He stopped and looked up at me, waiting for more.

"Go on; tell me about it, and what followed." My lips formed the words; my heart beat too faintly for my breath to utter them.

"About the murder itself there is not much to tell. The man, I believe, was an inhuman scoundrel, and the woman first killed him in desperation, and afterwards herself in despair. The only detail connected with the actual crime of which I have ever heard, was the gale that was blowing that night—the fiercest known to this countryside in that generation; and it has always been said since that any misfortune to the Mervyns—especially any misfortune connected with the curse—comes with a storm of wind. That was why I so disliked your story of the imaginary tempests which have disturbed your nights since you slept there. As to what followed,"—he gave a sigh,—"that story is long enough and full of incident. On the morning after the murder, so runs the tale, Dame Alice came down to the Grange from the tower to which she had retired when her son's wickednesses had driven her from his house, and there in the presence of the two corpses she foretold the curse which should rest upon their descendants for generations to come. A clergyman who was present, horrified, it is said at her words, adjured her by the mercy of Heaven to place some term to the doom which she had pronounced. She replied that no mortal might reckon the fruit of a plant which drew its life from hell; that a term there should be, but as it passed the wisdom of man to fix it, so it should pass the wit of man to discover it. She then placed in the room this cabinet, constructed by herself and her Italian follower, and said that the curse should not depart from the family until the day when its doors were unlocked and its legend read.

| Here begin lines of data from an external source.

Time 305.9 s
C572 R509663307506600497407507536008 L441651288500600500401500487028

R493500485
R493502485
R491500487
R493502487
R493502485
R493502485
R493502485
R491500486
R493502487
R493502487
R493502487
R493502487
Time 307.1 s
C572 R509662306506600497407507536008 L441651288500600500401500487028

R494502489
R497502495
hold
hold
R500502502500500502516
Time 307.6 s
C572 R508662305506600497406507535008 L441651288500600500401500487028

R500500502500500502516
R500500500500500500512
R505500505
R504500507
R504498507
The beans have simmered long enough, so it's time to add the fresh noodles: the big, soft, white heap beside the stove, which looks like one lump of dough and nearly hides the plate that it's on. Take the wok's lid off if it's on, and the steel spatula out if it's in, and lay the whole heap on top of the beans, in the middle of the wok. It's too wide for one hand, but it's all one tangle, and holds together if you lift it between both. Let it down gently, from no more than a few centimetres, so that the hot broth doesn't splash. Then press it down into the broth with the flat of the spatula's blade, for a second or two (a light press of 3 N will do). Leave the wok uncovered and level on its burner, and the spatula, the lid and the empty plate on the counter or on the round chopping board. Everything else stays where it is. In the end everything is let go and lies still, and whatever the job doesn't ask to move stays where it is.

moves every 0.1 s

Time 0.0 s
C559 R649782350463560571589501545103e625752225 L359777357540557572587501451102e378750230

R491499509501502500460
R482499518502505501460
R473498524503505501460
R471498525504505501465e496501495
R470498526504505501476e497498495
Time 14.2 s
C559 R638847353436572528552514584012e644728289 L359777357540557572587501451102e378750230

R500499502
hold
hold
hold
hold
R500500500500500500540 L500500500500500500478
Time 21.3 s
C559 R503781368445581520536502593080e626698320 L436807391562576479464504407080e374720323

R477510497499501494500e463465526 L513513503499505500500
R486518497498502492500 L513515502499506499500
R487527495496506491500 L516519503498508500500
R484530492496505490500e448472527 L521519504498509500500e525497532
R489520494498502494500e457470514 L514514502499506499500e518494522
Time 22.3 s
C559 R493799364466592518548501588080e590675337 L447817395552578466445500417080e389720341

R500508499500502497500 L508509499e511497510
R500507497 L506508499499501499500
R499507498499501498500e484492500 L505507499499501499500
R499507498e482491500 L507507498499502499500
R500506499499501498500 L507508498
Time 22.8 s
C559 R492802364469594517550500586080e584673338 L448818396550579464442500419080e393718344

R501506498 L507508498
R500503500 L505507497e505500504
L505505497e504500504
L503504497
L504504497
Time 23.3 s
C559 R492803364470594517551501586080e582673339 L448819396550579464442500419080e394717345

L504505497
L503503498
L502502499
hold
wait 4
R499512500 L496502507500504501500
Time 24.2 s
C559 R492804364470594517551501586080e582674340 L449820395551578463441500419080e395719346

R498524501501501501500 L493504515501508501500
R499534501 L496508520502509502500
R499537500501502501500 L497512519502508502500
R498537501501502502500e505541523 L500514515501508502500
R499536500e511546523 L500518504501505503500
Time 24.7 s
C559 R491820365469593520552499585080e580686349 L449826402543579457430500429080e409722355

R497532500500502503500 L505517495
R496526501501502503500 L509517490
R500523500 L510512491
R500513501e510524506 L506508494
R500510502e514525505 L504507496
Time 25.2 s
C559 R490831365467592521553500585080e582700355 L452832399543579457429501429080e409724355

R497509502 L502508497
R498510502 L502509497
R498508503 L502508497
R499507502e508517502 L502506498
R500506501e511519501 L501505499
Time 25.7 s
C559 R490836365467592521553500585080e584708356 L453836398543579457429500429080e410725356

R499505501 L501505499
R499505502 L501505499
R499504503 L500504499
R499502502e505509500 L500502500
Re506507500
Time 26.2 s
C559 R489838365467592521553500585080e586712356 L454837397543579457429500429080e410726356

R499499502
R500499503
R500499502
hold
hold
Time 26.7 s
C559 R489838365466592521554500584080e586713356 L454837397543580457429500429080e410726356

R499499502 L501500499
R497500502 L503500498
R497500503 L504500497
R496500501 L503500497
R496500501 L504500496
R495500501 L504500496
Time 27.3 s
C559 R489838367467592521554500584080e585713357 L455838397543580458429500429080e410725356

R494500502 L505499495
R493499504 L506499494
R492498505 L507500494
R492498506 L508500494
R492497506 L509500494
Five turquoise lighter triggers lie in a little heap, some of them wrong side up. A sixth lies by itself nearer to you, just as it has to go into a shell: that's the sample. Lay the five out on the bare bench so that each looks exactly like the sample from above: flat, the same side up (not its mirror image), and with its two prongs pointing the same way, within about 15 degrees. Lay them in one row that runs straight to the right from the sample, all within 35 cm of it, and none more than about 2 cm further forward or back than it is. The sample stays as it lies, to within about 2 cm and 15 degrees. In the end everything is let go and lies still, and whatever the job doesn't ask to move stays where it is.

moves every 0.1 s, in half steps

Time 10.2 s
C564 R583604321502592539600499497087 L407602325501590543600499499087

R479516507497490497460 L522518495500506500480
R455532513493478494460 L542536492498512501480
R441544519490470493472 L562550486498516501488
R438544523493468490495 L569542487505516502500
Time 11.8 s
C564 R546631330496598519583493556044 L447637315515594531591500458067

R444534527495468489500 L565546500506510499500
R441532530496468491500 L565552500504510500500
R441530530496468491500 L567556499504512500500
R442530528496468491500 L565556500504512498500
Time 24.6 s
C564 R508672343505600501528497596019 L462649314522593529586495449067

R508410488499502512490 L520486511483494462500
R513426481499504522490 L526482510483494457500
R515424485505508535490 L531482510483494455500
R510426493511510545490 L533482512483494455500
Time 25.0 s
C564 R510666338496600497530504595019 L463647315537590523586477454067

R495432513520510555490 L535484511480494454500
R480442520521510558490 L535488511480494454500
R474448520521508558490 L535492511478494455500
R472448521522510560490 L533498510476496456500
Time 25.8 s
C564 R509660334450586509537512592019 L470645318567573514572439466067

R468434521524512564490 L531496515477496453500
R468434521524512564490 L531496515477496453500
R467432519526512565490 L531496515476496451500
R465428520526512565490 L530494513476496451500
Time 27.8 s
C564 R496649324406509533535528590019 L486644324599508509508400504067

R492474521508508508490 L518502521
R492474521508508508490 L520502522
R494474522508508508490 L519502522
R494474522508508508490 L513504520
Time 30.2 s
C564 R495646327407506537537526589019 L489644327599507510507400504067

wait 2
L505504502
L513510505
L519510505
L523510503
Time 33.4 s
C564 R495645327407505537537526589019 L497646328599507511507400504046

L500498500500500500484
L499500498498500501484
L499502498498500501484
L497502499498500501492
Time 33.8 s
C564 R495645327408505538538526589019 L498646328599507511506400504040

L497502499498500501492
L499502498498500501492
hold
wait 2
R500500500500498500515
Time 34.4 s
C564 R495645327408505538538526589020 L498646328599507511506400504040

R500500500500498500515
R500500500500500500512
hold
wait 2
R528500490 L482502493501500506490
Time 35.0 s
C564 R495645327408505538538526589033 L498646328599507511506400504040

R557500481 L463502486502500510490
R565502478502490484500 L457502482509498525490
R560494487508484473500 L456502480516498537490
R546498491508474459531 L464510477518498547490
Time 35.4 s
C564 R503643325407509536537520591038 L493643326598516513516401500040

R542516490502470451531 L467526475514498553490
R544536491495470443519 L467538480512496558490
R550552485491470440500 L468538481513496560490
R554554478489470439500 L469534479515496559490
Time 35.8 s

"Such is the story. I tell it to you as it was told to me. One thing only is certain, that the doom thus traditionally foretold has been only too amply fulfilled."

"And what was the doom?"

Alan hesitated a little, and when he spoke his voice was almost awful in its passionless sternness, in its despairing finality; it seemed to echo the irrevocable judgment which his words pronounced: "That the crimes against God and each other which had destroyed the parents' life should enter into the children's blood, and that never thereafter should there fail a Mervyn to bring shame or death upon one generation of his father's house.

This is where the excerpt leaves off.